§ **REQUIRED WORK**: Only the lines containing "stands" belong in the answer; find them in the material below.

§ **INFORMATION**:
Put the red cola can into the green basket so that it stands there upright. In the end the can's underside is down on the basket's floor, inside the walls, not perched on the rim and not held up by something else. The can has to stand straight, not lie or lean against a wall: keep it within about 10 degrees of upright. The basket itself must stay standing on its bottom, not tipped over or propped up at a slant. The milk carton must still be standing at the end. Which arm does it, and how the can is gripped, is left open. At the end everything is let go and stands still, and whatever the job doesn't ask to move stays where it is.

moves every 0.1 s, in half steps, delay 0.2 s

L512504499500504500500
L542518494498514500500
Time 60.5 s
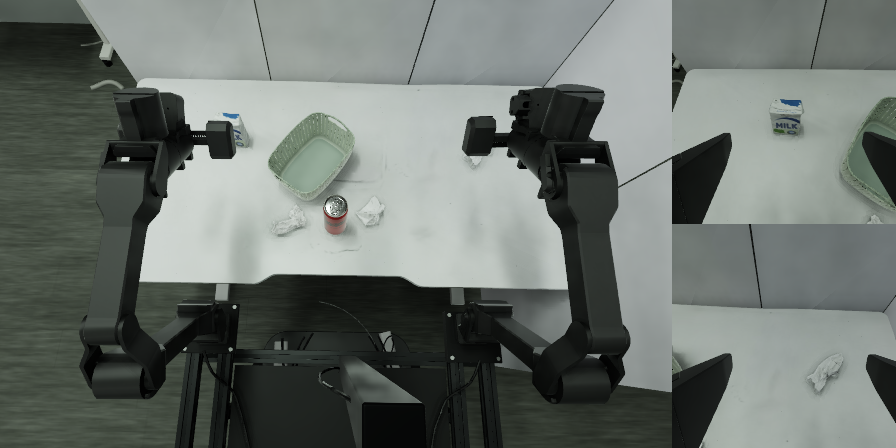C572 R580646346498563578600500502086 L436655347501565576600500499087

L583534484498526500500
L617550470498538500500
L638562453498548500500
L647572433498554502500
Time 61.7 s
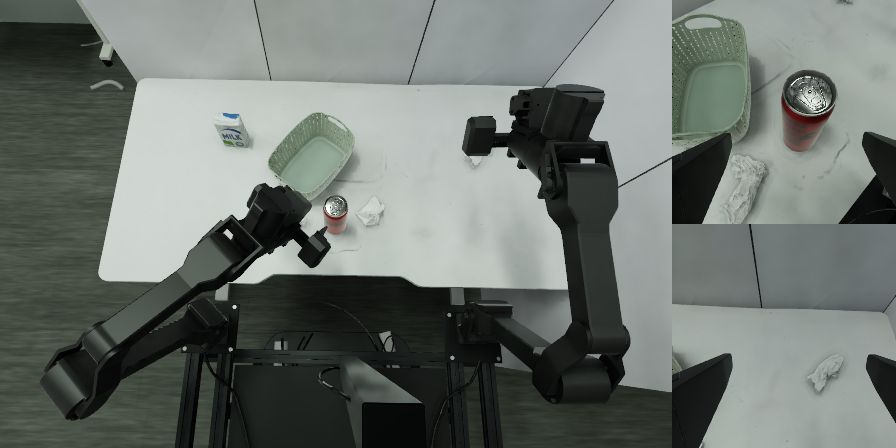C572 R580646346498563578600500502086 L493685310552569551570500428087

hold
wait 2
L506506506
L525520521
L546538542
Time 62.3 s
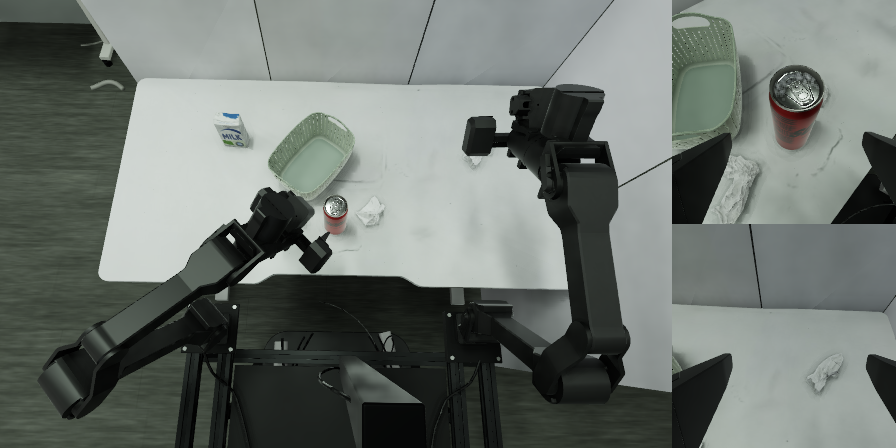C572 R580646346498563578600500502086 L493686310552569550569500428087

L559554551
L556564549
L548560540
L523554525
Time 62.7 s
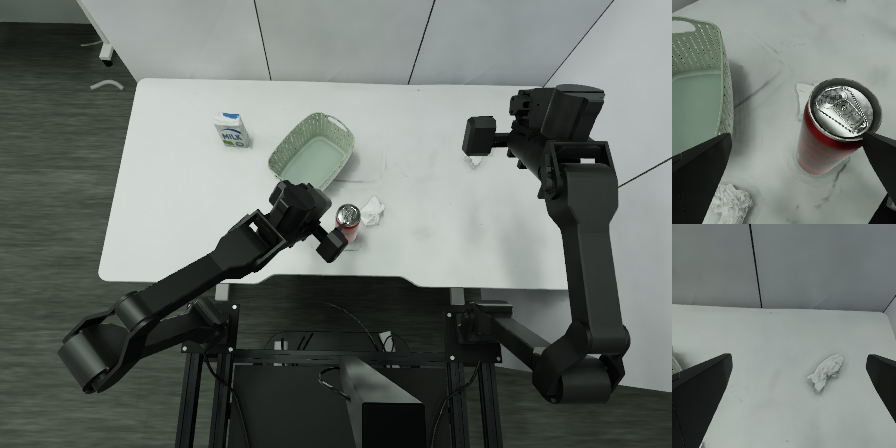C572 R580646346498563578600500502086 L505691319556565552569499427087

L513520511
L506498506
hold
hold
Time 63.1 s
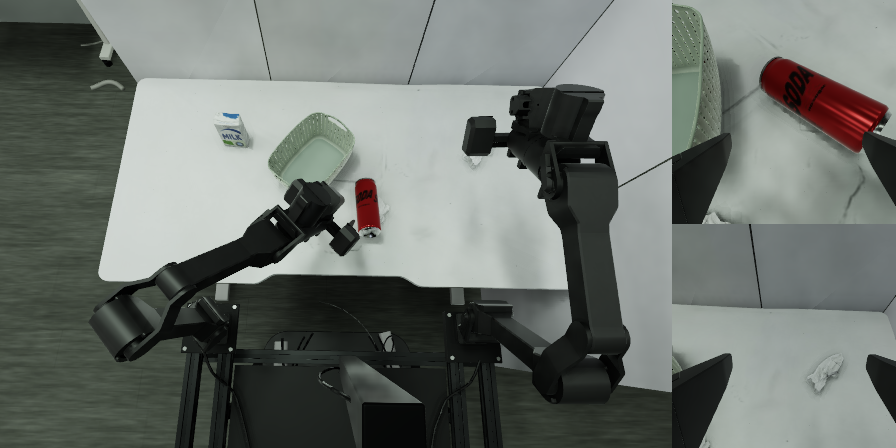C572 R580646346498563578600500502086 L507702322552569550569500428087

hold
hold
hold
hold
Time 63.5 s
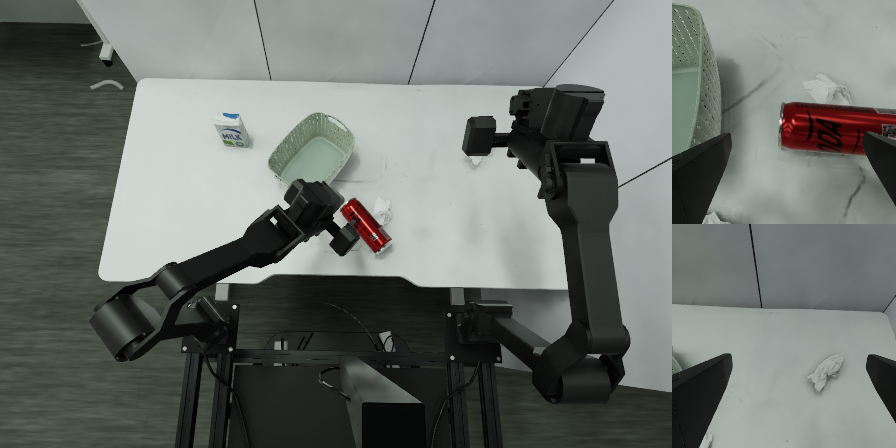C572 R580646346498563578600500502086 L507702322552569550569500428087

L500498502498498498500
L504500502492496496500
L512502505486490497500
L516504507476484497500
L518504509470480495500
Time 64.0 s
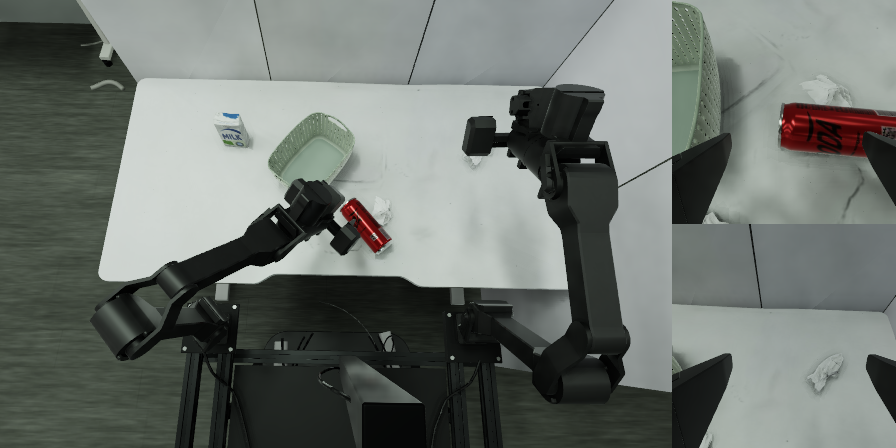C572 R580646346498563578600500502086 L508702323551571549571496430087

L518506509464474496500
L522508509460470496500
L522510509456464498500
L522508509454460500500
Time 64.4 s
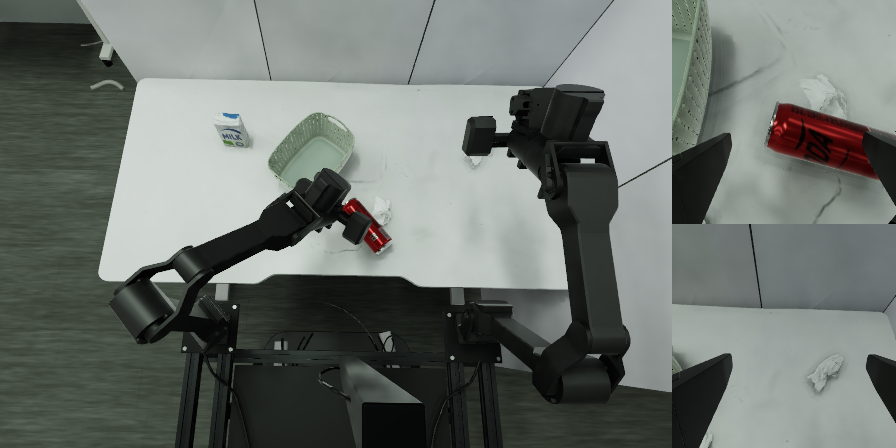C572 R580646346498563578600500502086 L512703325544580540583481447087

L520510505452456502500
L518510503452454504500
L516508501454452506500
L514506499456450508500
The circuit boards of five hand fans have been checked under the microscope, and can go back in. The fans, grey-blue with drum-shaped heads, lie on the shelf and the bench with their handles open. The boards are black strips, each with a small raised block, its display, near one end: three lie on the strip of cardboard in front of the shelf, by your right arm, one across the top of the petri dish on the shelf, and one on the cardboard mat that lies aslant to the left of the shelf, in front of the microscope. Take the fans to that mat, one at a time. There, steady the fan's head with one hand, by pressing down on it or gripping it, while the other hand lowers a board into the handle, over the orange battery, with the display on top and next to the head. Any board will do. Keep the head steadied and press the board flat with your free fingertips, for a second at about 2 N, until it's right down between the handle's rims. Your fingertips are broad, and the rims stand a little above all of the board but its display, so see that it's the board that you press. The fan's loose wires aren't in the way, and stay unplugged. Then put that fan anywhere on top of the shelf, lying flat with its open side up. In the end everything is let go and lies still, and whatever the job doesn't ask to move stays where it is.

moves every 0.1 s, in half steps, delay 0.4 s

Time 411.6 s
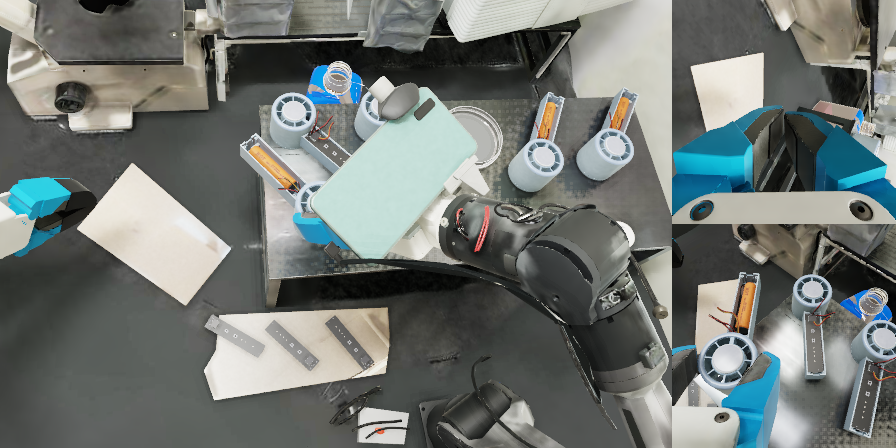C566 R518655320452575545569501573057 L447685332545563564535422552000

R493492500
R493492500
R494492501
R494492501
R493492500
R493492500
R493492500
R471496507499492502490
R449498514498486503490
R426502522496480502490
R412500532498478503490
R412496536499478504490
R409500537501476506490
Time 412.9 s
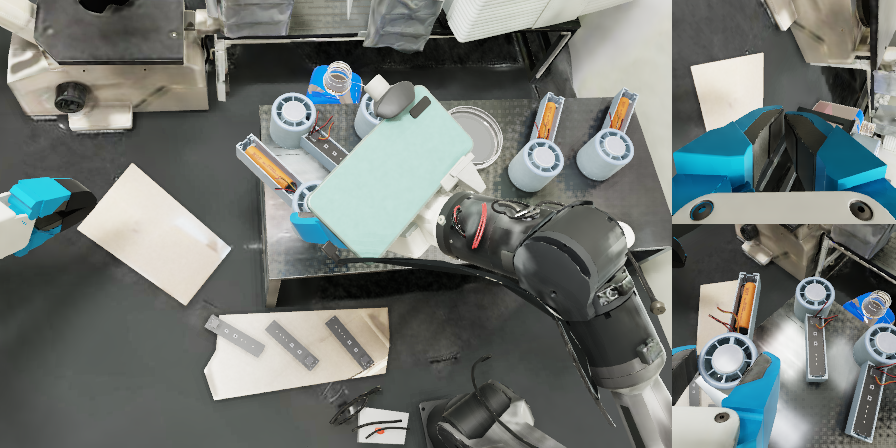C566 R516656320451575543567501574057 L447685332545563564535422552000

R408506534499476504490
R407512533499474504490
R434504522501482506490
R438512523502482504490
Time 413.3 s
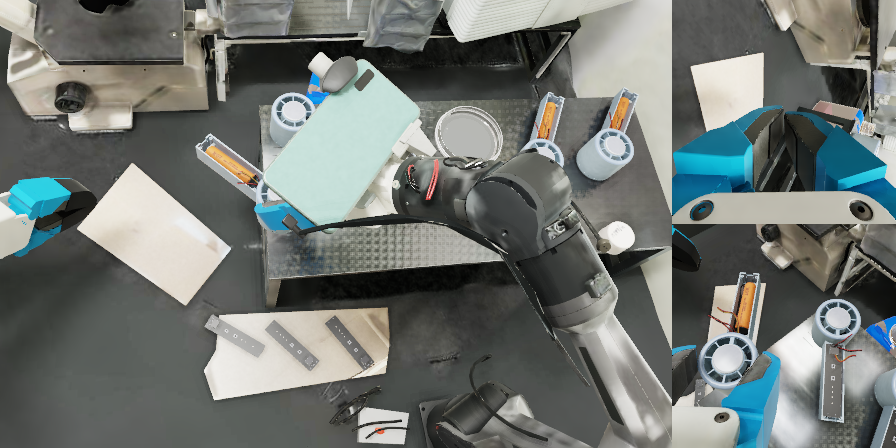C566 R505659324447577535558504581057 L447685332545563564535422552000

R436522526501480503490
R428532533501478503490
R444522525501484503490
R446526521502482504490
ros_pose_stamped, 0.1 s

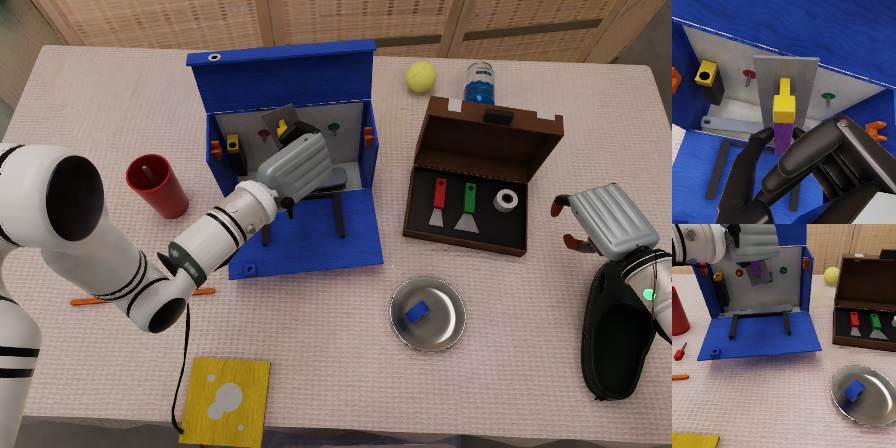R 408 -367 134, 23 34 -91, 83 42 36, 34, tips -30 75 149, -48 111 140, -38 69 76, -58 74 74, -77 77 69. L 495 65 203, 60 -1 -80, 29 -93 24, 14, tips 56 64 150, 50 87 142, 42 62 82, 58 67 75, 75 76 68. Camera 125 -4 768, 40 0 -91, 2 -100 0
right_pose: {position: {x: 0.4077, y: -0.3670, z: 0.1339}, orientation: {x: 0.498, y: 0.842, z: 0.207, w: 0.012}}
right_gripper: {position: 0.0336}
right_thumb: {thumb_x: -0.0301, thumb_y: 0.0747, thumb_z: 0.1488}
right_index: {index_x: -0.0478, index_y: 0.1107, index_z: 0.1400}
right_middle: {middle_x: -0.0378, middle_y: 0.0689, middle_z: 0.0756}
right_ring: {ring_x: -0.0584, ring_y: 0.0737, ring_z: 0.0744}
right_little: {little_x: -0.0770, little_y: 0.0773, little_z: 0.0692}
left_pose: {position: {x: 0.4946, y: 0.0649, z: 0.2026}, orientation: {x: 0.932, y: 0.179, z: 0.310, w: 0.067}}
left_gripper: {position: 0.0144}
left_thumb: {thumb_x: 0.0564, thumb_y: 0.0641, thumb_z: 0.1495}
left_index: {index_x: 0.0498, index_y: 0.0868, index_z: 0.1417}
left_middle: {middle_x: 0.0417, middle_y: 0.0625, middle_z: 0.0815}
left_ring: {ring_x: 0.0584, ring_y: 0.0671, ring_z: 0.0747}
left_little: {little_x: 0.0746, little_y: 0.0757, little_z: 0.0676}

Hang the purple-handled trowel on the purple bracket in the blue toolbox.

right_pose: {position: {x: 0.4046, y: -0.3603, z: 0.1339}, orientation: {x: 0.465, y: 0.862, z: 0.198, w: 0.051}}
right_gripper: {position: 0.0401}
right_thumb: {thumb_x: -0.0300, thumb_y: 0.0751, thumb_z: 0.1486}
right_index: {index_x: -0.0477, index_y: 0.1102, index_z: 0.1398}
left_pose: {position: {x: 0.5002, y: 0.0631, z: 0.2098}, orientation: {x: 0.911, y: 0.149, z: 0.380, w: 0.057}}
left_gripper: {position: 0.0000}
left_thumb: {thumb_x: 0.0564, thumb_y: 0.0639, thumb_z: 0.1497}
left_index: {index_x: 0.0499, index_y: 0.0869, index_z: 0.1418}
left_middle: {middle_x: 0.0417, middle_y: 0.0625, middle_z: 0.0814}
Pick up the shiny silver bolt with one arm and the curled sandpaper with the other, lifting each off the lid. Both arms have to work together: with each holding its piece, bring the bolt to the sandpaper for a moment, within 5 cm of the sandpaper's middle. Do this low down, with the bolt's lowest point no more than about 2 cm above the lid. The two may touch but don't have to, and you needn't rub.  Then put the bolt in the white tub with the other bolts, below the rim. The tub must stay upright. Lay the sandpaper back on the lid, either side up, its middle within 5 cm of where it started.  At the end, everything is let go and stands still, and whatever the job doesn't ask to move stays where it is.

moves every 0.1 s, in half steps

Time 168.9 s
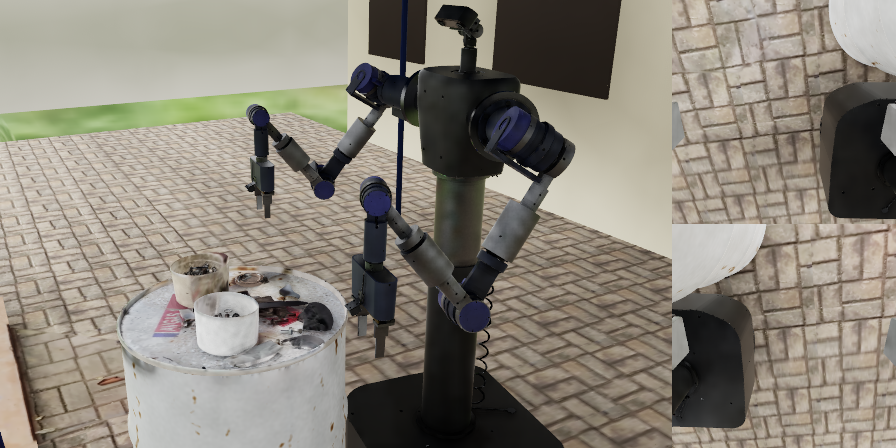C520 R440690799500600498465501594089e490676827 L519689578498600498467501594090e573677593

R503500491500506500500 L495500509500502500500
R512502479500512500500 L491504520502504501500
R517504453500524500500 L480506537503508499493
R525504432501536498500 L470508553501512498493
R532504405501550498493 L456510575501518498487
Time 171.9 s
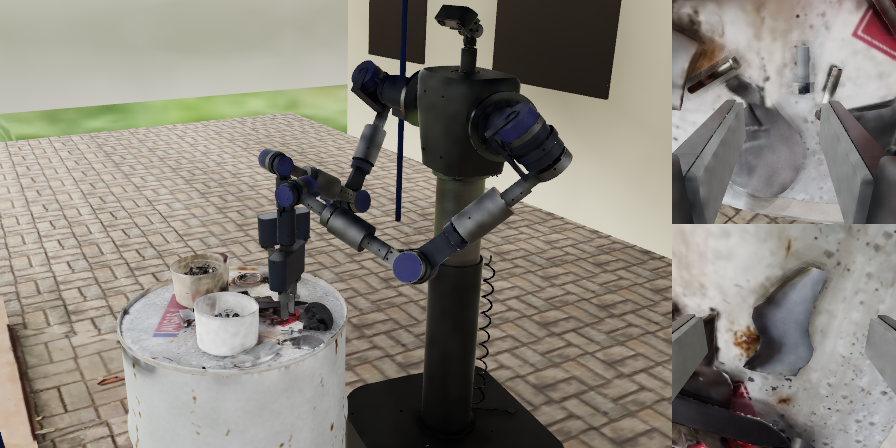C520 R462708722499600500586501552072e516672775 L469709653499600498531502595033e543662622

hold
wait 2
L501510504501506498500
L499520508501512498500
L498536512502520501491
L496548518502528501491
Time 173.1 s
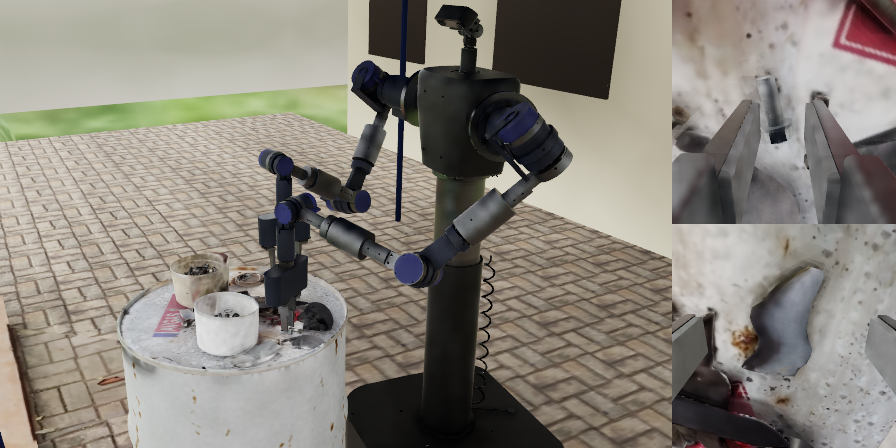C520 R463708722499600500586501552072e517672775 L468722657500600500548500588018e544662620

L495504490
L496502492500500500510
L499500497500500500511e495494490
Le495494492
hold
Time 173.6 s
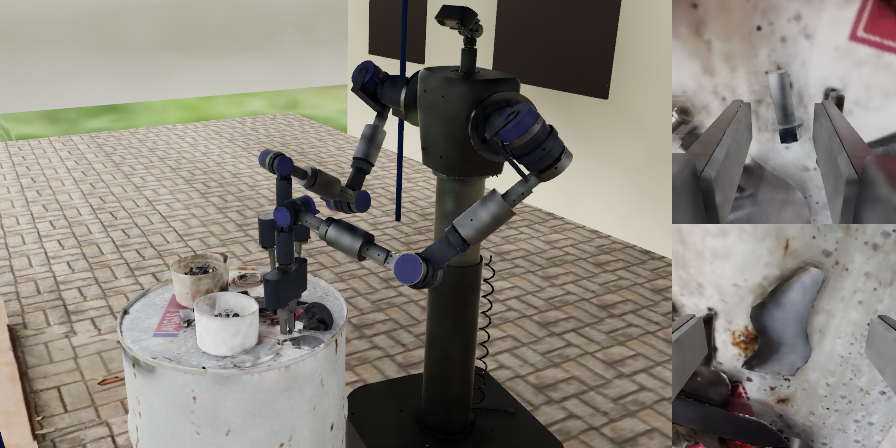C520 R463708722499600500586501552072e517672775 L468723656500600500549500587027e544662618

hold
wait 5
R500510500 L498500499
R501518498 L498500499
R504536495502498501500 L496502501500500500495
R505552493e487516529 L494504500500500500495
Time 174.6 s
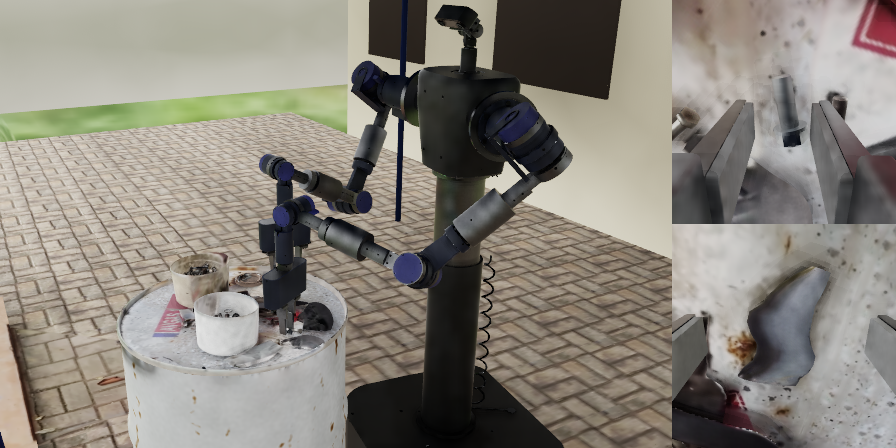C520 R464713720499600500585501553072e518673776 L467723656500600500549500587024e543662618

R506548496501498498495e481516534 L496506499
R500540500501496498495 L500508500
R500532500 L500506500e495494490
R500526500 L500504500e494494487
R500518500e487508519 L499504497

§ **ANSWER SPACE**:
Put the red cola can into the green basket so that it stands there upright. In the end the can's underside is down on the basket's floor, inside the walls, not perched on the rim and not held up by something else. The can has to stand straight, not lie or lean against a wall: keep it within about 10 degrees of upright. The basket itself must stay standing on its bottom, not tipped over or propped up at a slant. The milk carton must still be standing at the end. Which arm does it, and how the can is gripped, is left open. At the end everything is let go and stands still, and whatever the job doesn't ask to move stays where it is.
Pick up the shiny silver bolt with one arm and the curled sandpaper with the other, lifting each off the lid. Both arms have to work together: with each holding its piece, bring the bolt to the sandpaper for a moment, within 5 cm of the sandpaper's middle. Do this low down, with the bolt's lowest point no more than about 2 cm above the lid. The two may touch but don't have to, and you needn't rub.  Then put the bolt in the white tub with the other bolts, below the rim. The tub must stay upright. Lay the sandpaper back on the lid, either side up, its middle within 5 cm of where it started.  At the end, everything is let go and stands still, and whatever the job doesn't ask to move stays where it is.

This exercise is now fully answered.